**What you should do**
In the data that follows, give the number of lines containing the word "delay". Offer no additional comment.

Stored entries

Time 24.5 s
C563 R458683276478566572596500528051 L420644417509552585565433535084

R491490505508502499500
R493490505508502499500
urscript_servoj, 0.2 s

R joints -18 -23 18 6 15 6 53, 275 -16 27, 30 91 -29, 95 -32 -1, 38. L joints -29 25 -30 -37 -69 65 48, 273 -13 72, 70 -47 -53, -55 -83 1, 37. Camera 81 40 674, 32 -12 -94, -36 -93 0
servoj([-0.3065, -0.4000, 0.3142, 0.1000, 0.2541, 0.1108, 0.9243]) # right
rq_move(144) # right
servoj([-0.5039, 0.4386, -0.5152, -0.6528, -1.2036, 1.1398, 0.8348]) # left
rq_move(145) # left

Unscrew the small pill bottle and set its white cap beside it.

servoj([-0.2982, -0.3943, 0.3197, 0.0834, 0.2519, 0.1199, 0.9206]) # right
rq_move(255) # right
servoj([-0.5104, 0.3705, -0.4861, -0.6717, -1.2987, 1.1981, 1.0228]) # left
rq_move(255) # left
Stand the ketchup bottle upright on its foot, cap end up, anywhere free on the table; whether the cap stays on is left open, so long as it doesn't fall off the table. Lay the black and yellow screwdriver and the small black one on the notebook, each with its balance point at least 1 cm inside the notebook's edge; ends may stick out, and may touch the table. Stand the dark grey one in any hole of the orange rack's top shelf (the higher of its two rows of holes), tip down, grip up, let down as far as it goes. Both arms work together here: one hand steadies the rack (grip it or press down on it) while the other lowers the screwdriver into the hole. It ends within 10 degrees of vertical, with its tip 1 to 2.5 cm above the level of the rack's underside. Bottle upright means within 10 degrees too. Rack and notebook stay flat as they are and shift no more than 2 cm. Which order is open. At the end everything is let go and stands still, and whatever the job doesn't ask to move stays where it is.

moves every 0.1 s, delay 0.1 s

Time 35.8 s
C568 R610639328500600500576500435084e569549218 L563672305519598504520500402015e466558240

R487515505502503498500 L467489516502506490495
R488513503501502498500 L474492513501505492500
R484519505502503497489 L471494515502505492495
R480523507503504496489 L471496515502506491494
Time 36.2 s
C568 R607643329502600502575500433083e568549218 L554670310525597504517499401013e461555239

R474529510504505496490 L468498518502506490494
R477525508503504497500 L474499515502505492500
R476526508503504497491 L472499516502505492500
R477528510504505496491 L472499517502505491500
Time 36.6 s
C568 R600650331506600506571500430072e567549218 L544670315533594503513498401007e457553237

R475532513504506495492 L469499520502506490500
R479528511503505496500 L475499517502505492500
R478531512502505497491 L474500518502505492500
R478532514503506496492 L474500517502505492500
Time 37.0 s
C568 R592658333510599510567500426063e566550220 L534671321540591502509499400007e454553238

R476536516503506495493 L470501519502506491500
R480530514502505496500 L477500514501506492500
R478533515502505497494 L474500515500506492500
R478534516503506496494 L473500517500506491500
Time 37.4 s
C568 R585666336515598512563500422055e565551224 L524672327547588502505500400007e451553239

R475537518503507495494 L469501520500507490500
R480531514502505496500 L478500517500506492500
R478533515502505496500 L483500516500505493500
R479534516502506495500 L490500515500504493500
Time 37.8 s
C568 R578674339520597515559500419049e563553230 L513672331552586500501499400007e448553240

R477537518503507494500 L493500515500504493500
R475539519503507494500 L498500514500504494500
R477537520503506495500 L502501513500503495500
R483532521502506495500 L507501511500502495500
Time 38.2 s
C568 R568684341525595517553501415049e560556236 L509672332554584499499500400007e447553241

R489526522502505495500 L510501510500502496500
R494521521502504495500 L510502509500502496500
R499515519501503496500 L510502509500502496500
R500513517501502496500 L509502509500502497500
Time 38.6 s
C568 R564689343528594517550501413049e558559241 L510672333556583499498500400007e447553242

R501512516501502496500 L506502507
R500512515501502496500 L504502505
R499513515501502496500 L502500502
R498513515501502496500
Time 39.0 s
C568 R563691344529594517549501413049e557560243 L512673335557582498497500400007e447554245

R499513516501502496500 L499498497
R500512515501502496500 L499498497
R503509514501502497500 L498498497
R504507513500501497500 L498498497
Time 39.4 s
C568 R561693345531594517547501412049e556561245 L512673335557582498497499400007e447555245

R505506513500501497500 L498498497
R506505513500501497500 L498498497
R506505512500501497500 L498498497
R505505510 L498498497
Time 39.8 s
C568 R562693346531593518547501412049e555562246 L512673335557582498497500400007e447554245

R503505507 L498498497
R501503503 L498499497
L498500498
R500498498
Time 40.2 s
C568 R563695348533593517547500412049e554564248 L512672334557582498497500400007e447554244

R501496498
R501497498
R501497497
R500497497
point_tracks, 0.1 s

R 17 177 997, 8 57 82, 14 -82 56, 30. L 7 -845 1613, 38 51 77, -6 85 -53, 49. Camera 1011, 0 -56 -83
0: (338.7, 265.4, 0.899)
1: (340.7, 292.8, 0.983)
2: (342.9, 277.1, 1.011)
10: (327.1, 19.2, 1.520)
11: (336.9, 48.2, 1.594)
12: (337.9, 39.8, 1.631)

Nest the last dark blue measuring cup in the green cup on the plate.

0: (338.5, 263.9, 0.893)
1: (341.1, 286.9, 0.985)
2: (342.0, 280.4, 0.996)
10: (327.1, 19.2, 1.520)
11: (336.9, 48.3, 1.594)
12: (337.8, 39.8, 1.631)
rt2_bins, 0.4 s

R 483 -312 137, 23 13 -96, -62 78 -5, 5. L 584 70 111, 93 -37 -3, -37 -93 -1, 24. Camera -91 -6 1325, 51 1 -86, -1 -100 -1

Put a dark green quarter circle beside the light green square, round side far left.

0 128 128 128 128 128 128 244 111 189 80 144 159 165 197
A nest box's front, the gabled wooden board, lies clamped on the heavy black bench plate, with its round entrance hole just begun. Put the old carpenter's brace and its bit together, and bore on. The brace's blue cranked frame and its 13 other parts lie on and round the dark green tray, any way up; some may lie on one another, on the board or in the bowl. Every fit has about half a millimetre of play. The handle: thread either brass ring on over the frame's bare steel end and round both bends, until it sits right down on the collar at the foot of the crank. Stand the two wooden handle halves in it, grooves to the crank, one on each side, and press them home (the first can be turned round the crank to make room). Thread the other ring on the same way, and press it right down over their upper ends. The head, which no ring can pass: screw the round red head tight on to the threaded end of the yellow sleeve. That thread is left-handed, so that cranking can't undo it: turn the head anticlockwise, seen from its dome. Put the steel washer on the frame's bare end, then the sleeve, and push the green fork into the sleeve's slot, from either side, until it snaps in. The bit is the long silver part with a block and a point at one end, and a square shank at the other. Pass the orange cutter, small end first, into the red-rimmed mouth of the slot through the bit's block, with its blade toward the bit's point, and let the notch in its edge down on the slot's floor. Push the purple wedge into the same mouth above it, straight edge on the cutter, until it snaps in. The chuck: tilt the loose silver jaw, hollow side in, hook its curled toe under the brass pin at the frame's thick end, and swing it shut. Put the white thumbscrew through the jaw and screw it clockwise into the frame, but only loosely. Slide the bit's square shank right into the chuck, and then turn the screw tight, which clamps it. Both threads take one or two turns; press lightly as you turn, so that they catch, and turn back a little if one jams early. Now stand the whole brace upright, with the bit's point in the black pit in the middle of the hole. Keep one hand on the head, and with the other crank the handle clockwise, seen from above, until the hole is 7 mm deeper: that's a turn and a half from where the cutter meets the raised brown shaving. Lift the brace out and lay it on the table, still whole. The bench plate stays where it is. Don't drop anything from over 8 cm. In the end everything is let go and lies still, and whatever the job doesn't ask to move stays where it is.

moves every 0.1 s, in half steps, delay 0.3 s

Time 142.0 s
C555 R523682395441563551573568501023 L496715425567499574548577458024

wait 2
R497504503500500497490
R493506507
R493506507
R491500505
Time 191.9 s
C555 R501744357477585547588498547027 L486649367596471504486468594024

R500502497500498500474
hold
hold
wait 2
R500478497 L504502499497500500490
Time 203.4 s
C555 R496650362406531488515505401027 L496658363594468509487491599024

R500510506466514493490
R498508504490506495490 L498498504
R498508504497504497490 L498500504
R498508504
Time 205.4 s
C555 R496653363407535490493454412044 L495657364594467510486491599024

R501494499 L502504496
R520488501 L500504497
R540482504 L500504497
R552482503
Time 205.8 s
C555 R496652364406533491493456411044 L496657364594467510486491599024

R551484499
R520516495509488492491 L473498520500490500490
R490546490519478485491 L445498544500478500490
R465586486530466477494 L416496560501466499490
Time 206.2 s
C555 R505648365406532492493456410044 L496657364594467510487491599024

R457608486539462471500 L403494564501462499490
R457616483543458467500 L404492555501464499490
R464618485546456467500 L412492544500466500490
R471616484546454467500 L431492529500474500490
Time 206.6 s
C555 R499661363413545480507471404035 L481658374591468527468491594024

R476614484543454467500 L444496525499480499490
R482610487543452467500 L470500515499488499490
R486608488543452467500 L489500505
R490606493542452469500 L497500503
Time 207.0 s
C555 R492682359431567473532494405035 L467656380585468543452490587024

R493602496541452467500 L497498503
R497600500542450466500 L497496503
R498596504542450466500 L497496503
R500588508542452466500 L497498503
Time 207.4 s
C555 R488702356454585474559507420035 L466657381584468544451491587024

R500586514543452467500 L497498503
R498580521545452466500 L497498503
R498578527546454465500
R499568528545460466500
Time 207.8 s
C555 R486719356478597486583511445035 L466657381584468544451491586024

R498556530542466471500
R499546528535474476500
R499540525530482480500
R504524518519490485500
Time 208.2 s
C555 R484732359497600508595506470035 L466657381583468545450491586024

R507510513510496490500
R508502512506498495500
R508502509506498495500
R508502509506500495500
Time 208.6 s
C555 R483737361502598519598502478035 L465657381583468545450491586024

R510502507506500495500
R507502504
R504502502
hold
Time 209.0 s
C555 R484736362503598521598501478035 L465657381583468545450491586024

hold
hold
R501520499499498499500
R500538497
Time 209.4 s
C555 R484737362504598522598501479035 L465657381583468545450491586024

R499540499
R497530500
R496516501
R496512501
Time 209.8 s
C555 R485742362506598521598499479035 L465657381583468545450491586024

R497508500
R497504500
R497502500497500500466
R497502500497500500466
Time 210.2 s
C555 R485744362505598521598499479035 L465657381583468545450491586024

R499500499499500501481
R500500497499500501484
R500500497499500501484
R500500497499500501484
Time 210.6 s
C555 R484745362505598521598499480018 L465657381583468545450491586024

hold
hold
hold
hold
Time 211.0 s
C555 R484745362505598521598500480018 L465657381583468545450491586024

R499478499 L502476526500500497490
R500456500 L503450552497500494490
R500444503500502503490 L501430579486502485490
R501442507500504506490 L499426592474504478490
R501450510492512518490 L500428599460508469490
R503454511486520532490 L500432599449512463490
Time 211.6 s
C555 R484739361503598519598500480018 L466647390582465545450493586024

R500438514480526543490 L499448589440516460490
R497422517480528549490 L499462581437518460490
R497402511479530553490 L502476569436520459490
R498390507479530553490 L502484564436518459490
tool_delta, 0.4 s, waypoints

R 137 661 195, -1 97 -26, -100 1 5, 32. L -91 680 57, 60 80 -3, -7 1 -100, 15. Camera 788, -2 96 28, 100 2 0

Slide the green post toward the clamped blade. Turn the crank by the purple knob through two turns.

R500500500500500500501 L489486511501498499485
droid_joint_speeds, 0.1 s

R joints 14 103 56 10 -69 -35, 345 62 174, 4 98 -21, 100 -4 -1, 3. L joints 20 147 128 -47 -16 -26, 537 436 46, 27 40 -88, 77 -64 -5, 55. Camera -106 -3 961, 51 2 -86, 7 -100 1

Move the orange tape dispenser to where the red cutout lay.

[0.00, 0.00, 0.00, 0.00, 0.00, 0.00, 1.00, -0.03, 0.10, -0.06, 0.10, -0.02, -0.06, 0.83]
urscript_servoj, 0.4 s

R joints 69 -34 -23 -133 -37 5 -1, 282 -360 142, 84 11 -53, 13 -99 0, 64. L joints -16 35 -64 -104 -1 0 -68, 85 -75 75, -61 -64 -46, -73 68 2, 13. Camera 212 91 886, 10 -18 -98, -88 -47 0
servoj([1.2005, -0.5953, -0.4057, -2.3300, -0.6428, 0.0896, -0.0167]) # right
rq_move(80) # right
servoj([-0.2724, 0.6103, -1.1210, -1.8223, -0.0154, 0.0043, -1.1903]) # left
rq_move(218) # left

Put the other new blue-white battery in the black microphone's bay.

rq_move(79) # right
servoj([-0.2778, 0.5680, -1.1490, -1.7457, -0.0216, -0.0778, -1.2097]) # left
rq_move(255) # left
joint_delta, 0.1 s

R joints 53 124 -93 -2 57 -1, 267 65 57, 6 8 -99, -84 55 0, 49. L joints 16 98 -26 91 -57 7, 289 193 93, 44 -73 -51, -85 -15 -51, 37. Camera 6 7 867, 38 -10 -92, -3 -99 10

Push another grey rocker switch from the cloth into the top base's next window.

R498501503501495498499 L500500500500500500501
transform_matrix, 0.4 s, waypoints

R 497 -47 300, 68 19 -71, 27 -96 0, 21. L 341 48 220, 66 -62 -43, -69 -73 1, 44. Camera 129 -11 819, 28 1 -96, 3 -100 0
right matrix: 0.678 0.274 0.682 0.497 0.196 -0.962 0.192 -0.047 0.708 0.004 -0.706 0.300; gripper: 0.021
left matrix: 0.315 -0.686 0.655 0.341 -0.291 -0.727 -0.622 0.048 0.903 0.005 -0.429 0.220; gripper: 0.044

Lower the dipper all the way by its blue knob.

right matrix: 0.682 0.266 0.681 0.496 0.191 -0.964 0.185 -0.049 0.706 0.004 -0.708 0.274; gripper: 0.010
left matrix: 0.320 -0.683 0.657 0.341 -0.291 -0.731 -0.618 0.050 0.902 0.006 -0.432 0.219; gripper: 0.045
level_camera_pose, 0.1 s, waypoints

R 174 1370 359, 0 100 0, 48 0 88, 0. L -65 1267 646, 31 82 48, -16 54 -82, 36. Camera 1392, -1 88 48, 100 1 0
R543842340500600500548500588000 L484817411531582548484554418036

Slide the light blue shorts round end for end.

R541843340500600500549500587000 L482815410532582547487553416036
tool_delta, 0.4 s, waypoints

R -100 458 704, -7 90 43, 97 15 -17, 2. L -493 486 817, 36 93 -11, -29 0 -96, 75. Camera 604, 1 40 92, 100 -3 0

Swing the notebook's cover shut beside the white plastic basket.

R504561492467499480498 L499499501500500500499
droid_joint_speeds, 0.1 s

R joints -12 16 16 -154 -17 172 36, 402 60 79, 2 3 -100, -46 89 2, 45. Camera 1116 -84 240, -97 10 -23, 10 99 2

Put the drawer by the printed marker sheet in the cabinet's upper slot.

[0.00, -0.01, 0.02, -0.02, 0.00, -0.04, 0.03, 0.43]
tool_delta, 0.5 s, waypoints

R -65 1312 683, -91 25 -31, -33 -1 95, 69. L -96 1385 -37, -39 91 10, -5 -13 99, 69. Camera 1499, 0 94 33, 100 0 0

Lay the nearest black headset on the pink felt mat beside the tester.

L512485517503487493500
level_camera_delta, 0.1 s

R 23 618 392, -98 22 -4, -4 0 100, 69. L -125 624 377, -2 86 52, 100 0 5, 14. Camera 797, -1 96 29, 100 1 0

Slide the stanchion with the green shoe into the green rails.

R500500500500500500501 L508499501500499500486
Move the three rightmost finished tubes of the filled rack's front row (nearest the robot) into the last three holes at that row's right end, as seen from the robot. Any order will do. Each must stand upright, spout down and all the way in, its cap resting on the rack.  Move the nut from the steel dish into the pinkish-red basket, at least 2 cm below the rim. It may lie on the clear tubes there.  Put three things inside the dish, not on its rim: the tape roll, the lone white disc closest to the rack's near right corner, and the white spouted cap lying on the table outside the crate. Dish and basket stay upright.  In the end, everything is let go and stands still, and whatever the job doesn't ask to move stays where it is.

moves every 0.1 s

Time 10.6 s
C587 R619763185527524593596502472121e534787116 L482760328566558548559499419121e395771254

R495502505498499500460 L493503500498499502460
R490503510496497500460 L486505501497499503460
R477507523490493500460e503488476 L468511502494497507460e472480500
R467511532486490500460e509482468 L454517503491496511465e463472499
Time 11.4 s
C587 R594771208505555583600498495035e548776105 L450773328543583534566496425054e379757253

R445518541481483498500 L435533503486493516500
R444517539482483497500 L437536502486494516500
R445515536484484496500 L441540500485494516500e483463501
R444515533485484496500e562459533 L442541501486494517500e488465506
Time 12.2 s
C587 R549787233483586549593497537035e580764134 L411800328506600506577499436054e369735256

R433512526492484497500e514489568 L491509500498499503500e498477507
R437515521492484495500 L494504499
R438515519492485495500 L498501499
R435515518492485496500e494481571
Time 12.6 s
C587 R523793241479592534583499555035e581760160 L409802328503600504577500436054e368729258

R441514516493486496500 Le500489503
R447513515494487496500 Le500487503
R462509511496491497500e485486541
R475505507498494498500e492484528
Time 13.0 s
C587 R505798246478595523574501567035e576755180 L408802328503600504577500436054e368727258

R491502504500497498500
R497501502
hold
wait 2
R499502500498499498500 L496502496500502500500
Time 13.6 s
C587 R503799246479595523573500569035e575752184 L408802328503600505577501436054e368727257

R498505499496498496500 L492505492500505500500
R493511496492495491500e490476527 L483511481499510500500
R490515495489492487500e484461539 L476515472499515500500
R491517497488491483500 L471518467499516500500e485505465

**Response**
2